When two players execute a large computation they need to agree with each other on a labelling of the individual operations so that they know where each received result belongs. In VIFF we call these labels program counters. We will try to explain the design of these counters in this document and list some ideas for alternative implementations.
The basic setup in VIFF is a set of players who communicate over reliable point-to-point links, e.g., TCP or SSL connections. It is important to remember that these links guarantee that all transmitted messages arrive unchanged at the destination and that they arrive in the order sent.
The very first version of VIFF network data was numbered in the most naive way possible: using a single counter for each player. This worked fine most of the time, but once in a while a test would fail to give the correct result. It was only when one ran thousands of multiplications that the bug appeared, but its cause was quite simple. Consider a program like this where we assume that the shares a, b, c, and d have already been correctly defined:
x = mul(a, b) y = mul(c, d)
Back then, the mul() function was implemented like this:
def mul(share_a, share_b): inc_pc() result = gather_shares([share_a, share_b]) result.addCallback(lambda (a, b): a * b) result.addCallback(shamir_share) result.addCallback(recombine, threshold=2*threshold) return result
where inc_pc() took care of incrementing the global program counter. This simple implementation worked 99.99% of the time with three players connected on a LAN, but once in a while it would fail to calculate the correct results.

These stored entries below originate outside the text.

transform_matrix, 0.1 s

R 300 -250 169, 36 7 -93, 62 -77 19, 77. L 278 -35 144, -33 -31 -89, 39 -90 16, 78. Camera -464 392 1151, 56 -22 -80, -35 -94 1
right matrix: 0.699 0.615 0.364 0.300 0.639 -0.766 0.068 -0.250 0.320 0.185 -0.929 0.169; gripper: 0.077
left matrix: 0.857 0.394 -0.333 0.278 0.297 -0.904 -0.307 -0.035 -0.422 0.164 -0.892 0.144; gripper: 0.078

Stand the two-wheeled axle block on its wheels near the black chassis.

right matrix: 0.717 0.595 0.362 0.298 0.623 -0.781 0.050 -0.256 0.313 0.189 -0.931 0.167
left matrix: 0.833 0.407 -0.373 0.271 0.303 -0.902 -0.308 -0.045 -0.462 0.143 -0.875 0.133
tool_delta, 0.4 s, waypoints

In our example program, shamir_share() is called twice: once when a and b are ready, and once when c and d are ready. Most of the time a and b are ready first on all players, and so they all agree on the program counter value for this call to shamir_share(). But when we have bad luck, one player sees c and d arrive first and so the two calls to shamir_share() are switched for that player.

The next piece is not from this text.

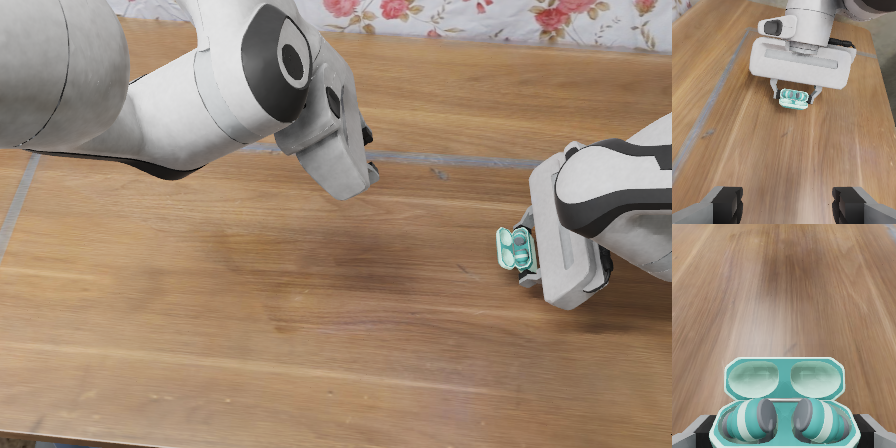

The problem is the asynchronous nature of Twisted: all players agree on the execution tree, but depending on the exact timing they might reach the nodes in the tree in a different order. The tree looks like this in our little example:
x y | | mul mul / \ / \ a b c d
and the two mul() can be called in either order since they do not depend on each other.
The solution used now in VIFF has two ingredients. First, callbacks that depend on the program counter (like func:shamir_share in our example above) are not added with addCallback() but instead with the special schedule_callback() method. This method saves the program counter in effect at the time of the its call, and ensures that the saved program counter is temporarily made active when the callback is called.
Secondly, the program counter is a list of counters. This is necessary to ensure that we can allocate new fresh counters at any point in the execution tree. The execution tree is never explicitly constructed in VIFF, so a simple static numbering is not possible.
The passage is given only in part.